China ties passing through bad patch, says Jaishankar
In a reference to the standoff in the Ladakh sector of the Line of Actual Control (LAC), Jaishankar said the downturn in ties was due to China’s actions that had violated bilateral pacts.
India-China relations are currently passing through a “particularly bad patch” and India’s interests are better served with a closer relationship with the US and Europe, external affairs minister S Jaishankar said on Friday.

In a reference to the standoff in the Ladakh sector of the Line of Actual Control (LAC), Jaishankar said the downturn in ties was due to China’s actions that had violated bilateral pacts, and that he had conveyed to his Chinese counterpart Wang Yi during recent meetings where New Delhi stands on the relationship with Beijing.
“We are going through a particularly bad patch in our relationship because they have taken a set of actions in violation of agreements for which they still don’t have a credible explanation and that appears to indicate some rethink about where they want to take our relationship, but that’s for them to answer,” he said at a panel discussion on the theme “Greater power competition: The emerging world order” at the Bloomberg New Economic Forum in Singapore.
“I don’t think the Chinese have any doubt on where we stand on our relationship and what’s not gone right with it. I’ve been meeting my counterpart Wang Yi a number of times. As you would’ve experienced, I speak fairly clear, reasonably understandably [and] there is no lack of clarity. So if they want to hear it, I am sure they would have heard it,” Jaishankar said in his reply to a question on whether China was aware of how it had mishandled relations with India.
Jaishankar has said in the past that China had offered no credible explanation for the massing of troops on the LAC and the standoff that began in May last year. India has blamed China’s unilateral efforts to change the status quo on the disputed border for the face-off, which resulted in the first fatalities on the LAC since 1975.
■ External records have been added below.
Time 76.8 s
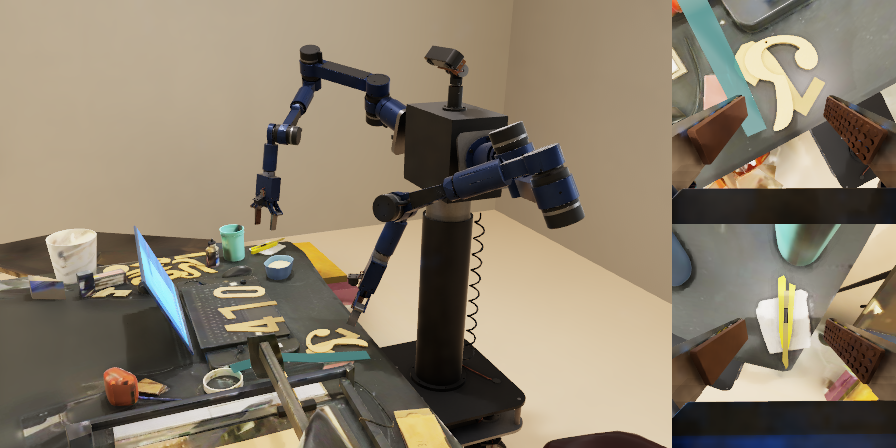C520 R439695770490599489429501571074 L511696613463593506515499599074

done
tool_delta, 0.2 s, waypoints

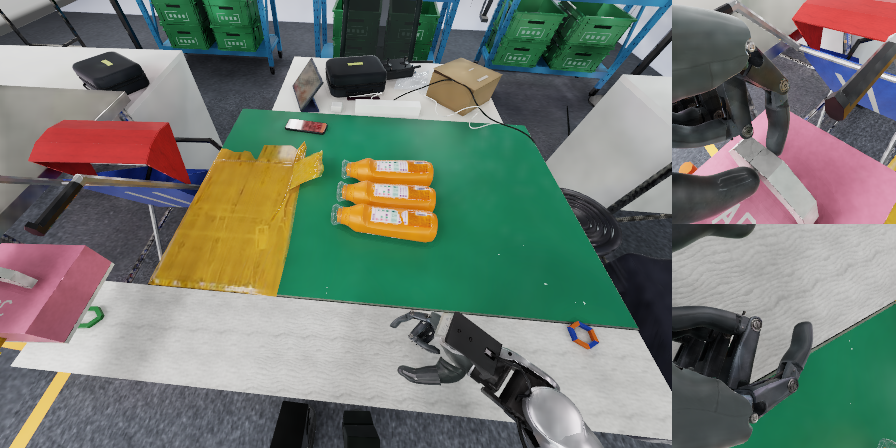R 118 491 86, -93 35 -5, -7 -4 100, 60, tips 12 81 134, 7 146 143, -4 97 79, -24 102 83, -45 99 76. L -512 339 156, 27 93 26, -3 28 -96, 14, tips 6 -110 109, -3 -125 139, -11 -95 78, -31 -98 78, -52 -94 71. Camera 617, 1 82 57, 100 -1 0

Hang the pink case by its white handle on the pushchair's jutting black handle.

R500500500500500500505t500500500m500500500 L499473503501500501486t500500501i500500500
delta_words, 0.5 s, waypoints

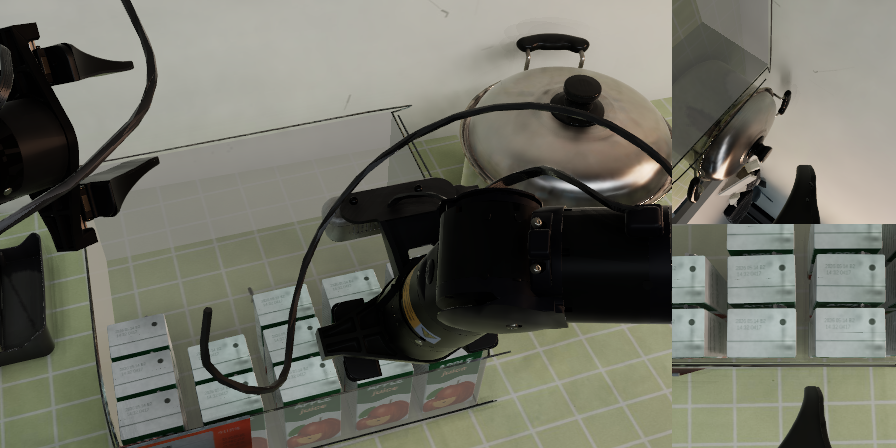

Twenty Indian soldiers and at least four Chinese troops were killed in a brutal clash in Galwan Valley in June last year. Though the two sides pulled back frontline troops at Pangong Lake and Gogra after several rounds of talks, there has been no headway in disengagement at other friction points since August. India has also linked the normalisation of overall ties with China to the resolution of the standoff.
In response to another question at the discussion, which was also joined by former US secretary of state Hillary Clinton and former UK prime minister Tony Blair, Jaishankar said India’s interests are better served “with a much closer relationship with the US, with a much stronger relationship with Europe and the UK, with a...re-energising of our relationship with Asean, especially Singapore”.
“I think there’s no question the US has been strategically contracting for some time. Don’t confuse it with the decline of the US, I think that’s ridiculous. But relatively and absolutely, American power or American influence is not what it used to be,” he said.
The US is now a “much more flexible partner, much more open to ideas, suggestions, and working arrangements than in the past”, and this reflects a changed world, he pointed out.
At the same time, China has been expanding, though the nature of its growing influence is very different from that of the US. “We don’t have a situation where China necessarily replaces the US,” he said.
The world is more multipolar now and a lot of countries, including India, have “come much more into play” as part of a rebalancing of power, Jaishankar said. The overall landscape has become “more volatile”, and the Quadrilateral Security Dialogue or Quad is a good example of countries coming together on a set of concerns or issues, he added.
Jaishankar acknowledged that some of the positioning by India is “about China”, and the steps being taken by the country are “partly a hedging strategy” and “partly autonomous partnerships” that are issue-based. The Covid-19 pandemic had accelerated this trend because it had raised questions about the old style of globalisation and highlighted the need for more reliable and resilient supply chains, he said.
In this context, he pointed to the Quad initiative to produce and distribute US-developed Covid-19 vaccine made in India with Japan’s financial assistance and Australia’s logistics support. This initiative reflects decentralised globalisation, more resilient supply chains, more trust and transparency, and more flexible combinations producing solutions for a particular challenge, he added.